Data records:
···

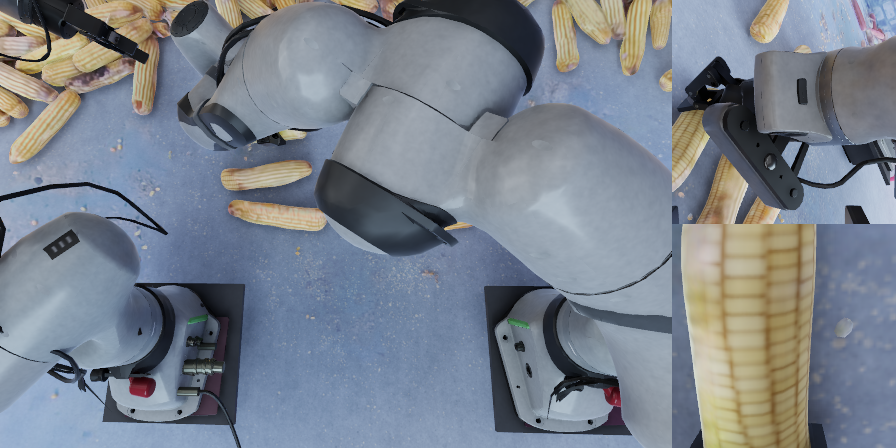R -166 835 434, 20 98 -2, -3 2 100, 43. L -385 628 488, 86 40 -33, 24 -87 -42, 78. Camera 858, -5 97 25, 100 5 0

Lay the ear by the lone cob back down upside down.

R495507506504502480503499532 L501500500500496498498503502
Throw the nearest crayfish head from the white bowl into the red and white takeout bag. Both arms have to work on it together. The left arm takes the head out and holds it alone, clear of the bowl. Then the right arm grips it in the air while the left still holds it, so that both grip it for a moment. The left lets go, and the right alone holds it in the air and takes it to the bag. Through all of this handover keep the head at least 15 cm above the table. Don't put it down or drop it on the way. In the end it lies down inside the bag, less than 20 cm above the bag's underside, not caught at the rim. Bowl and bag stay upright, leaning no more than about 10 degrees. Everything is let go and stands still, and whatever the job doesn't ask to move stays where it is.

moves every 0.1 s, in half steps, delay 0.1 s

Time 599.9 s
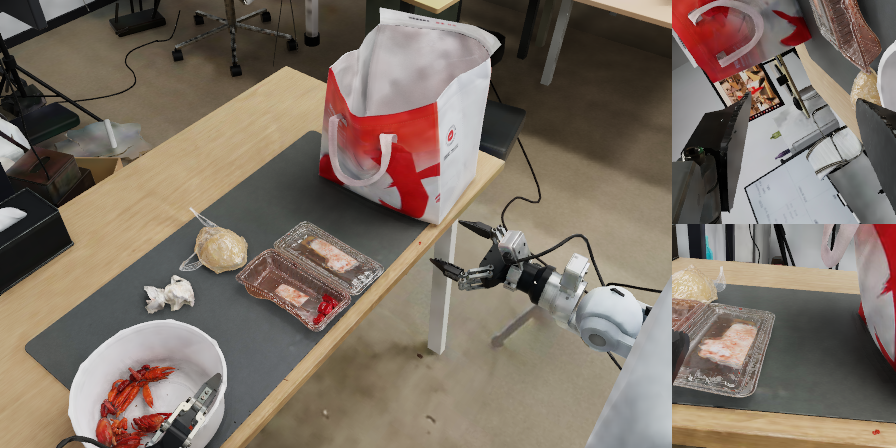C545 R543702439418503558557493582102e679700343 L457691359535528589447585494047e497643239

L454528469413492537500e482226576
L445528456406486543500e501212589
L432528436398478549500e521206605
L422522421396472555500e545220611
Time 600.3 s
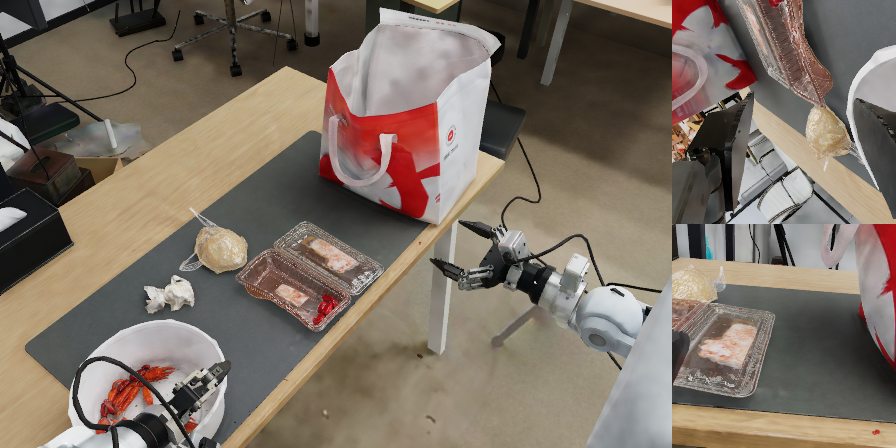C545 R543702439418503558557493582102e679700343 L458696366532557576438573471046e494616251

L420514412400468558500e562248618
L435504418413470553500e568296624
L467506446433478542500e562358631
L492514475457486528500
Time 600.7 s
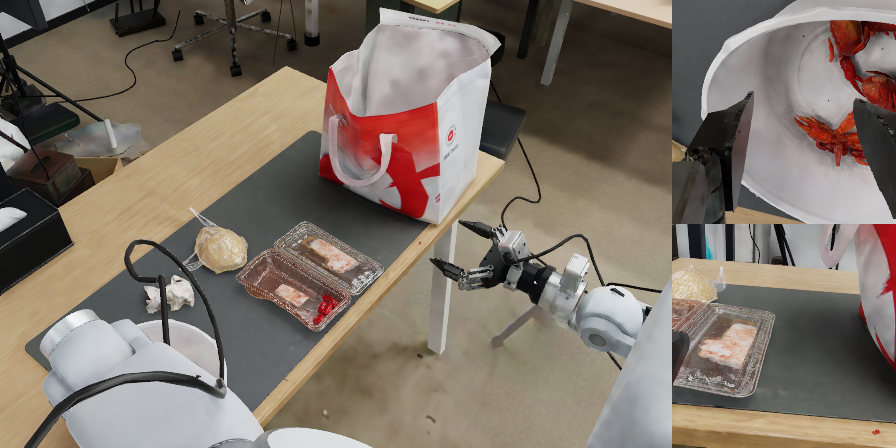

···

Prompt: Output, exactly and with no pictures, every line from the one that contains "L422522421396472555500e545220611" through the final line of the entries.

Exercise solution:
L422522421396472555500e545220611
Time 600.3 s
C545 R543702439418503558557493582102e679700343 L458696366532557576438573471046e494616251

L420514412400468558500e562248618
L435504418413470553500e568296624
L467506446433478542500e562358631
L492514475457486528500
Time 600.7 s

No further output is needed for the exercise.